- Location in Tulare County and the state of California
- Silver City Position in California.
- Coordinates: 36°27′50″N 118°39′03″W﻿ / ﻿36.46389°N 118.65083°W
- Country: United States
- State: California
- County: Tulare

Area
- • Total: 0.117 sq mi (0.302 km^{2})
- • Land: 0.117 sq mi (0.302 km^{2})
- • Water: 0 sq mi (0 km^{2}) 0%
- Elevation: 6,732 ft (2,052 m)

Population (2020)
- • Total: 0
- Time zone: UTC-8 (Pacific (PST))
- • Summer (DST): UTC-7 (PDT)
- GNIS feature ID: 2585449

= Silver City, California =

Silver City is a census-designated place (CDP) in the mountainous area of central Tulare County, California. Silver City sits at an elevation of 6732 ft. It lies 72 km ENE of Visalia, California, within the boundary of Sequoia National Park. The 2010 and 2020 United States censuses reported that Silver City was uninhabited.

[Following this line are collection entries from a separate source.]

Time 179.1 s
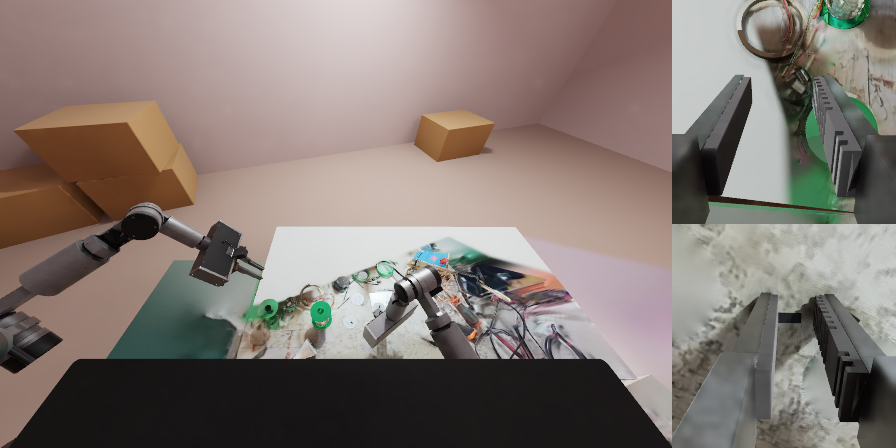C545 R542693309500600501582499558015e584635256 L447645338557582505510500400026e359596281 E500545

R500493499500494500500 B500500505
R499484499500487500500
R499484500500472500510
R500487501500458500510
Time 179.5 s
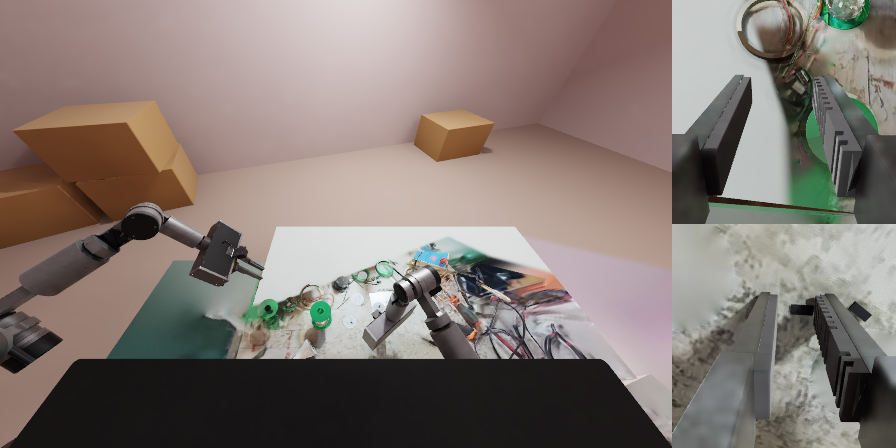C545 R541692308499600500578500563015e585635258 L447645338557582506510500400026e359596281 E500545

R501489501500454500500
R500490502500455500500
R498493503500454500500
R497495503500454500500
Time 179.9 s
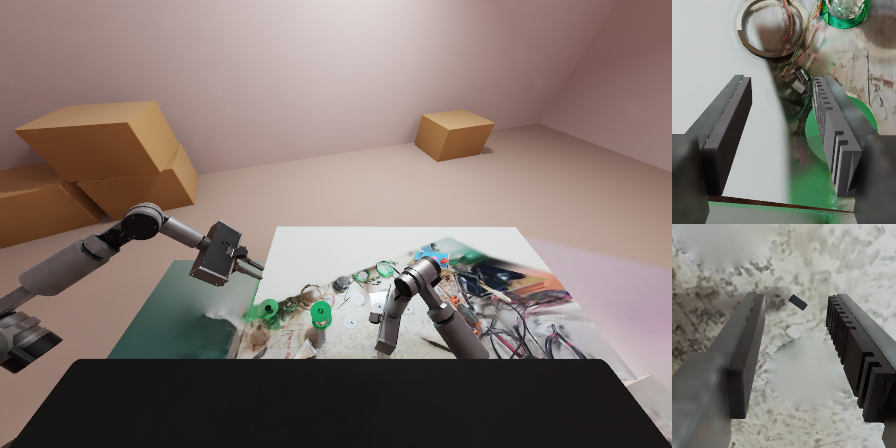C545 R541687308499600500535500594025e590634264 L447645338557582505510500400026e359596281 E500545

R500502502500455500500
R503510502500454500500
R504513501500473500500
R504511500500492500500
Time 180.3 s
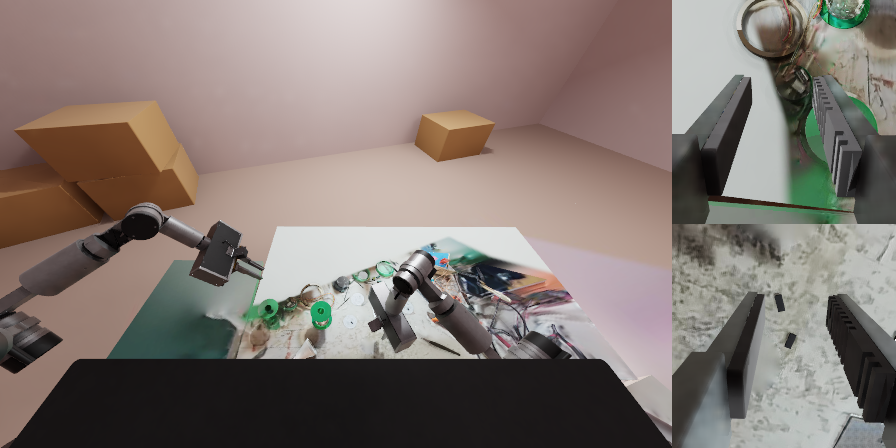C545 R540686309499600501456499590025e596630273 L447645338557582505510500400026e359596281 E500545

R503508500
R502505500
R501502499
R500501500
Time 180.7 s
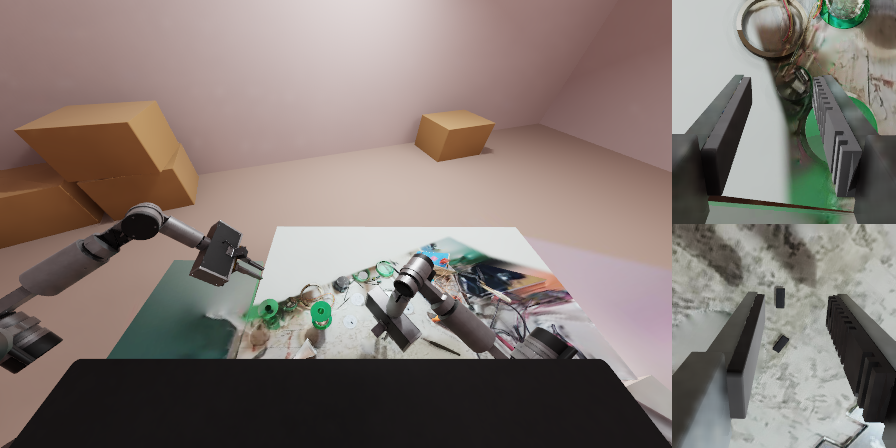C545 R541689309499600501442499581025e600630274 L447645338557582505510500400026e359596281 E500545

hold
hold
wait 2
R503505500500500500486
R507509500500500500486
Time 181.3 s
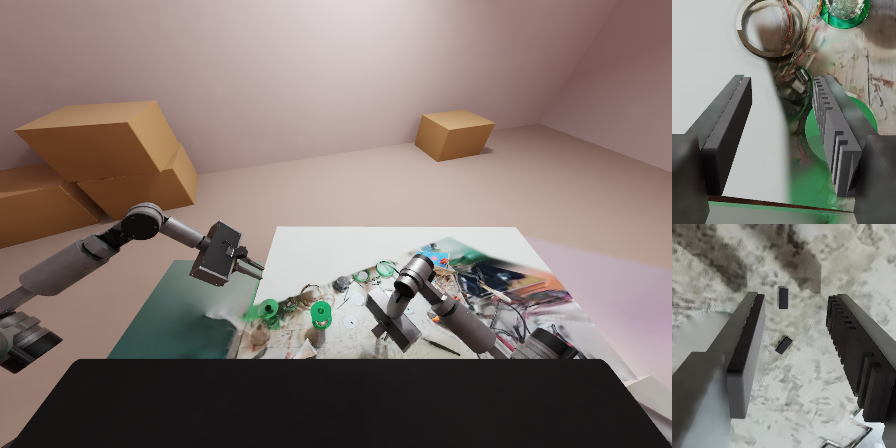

Silver City is the name of an inholding in Sequoia National Park located at Mile 21 on the 25-mile road to Mineral King. It consists of 58 fee-simple lots, 39 of which have cabins on them, plus a commercial area consisting of a store, restaurant and several rental cabins called the Silver City Mountain Resort. It is classified as a transient non-community because it is occupied only during the spring, summer and fall but not during the winter.

==Geography==

According to the United States Census Bureau, the CDP covers an area of 0.1 square miles (0.3 km^{2}), all of it land.

==History==

Archaeological evidence indicates that the area surrounding Silver City has supported indigenous peoples for thousands of years. A Yokuts tribe called Wukchumni established permanent campsites along the Kaweah River in the lower elevations below Silver City. During the hot summers, these people moved to the higher elevations, thus becoming the first users of the Silver City area. They traded with the Monache and the Numic peoples who came over the Sierras from the eastern side in hunting and foraging movements.

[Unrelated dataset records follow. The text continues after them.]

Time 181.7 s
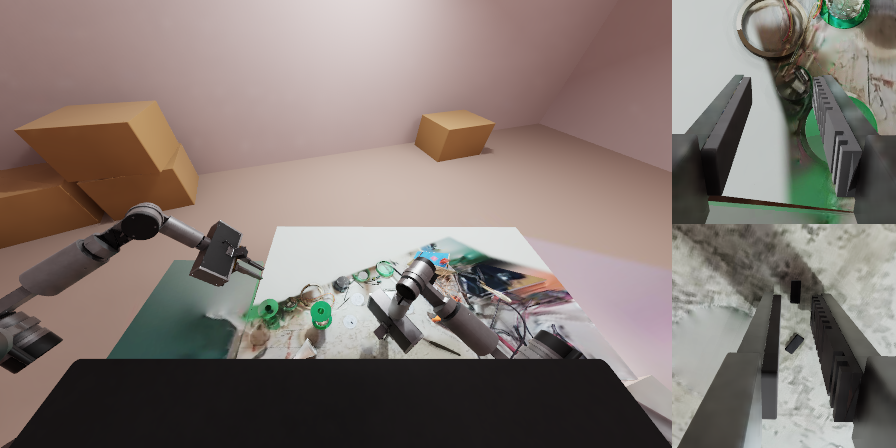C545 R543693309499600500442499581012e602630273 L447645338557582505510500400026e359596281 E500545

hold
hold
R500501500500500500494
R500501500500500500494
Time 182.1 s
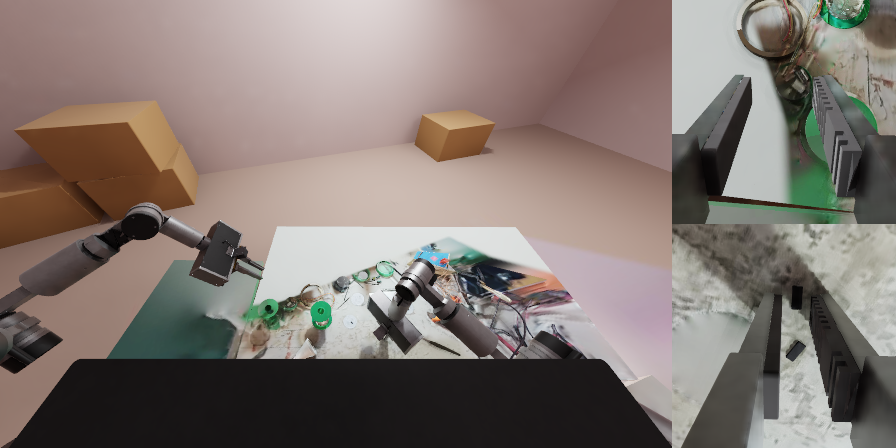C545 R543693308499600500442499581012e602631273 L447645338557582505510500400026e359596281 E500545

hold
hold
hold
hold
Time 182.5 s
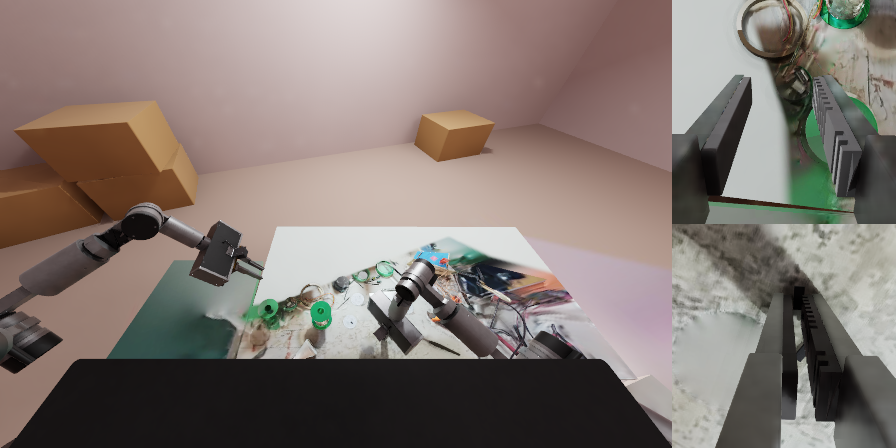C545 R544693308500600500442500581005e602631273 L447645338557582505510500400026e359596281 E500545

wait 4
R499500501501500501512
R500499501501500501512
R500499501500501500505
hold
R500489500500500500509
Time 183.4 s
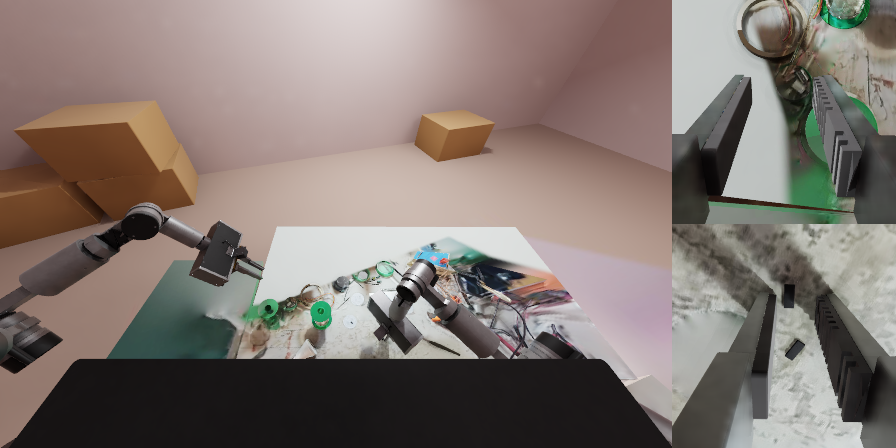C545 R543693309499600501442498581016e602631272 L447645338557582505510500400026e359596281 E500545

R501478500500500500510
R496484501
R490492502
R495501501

The first settler of the modern historical era homesteaded Silver City in 1856; Hale Tharp. In 1858 Tharp’s brother-in-law, John Swanson, erected a dwelling there. For several subsequent years, valley ranchers used the alpine areas during the summer heat, allowing their cattle to graze there.

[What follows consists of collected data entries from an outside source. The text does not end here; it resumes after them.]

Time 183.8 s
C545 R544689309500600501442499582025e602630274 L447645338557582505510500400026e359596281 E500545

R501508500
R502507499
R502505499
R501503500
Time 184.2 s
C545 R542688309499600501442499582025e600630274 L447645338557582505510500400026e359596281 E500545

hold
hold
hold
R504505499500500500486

By 1873, sufficient metal ore had been identified in the nearby mountains to cause a minor gold rush. Although short-lived, it consolidated Mineral King and Silver City into viable summertime communities.

==Demographics==

Silver City first appeared as a census designated place in the 2010 U.S. census.

Historical population
| Census | Pop. | Note | %± |
| 2010 | 0 |  | — |
| 2020 | 0 |  | — |
U.S. Decennial Census 1850–1870 1880-1890 1900 1910 1920 1930 1940 1950 1960 1970 1980 1990 2000 2010

==Education==
It is within the Three Rivers Union Elementary School District and the Woodlake Unified School District for grades 9-12.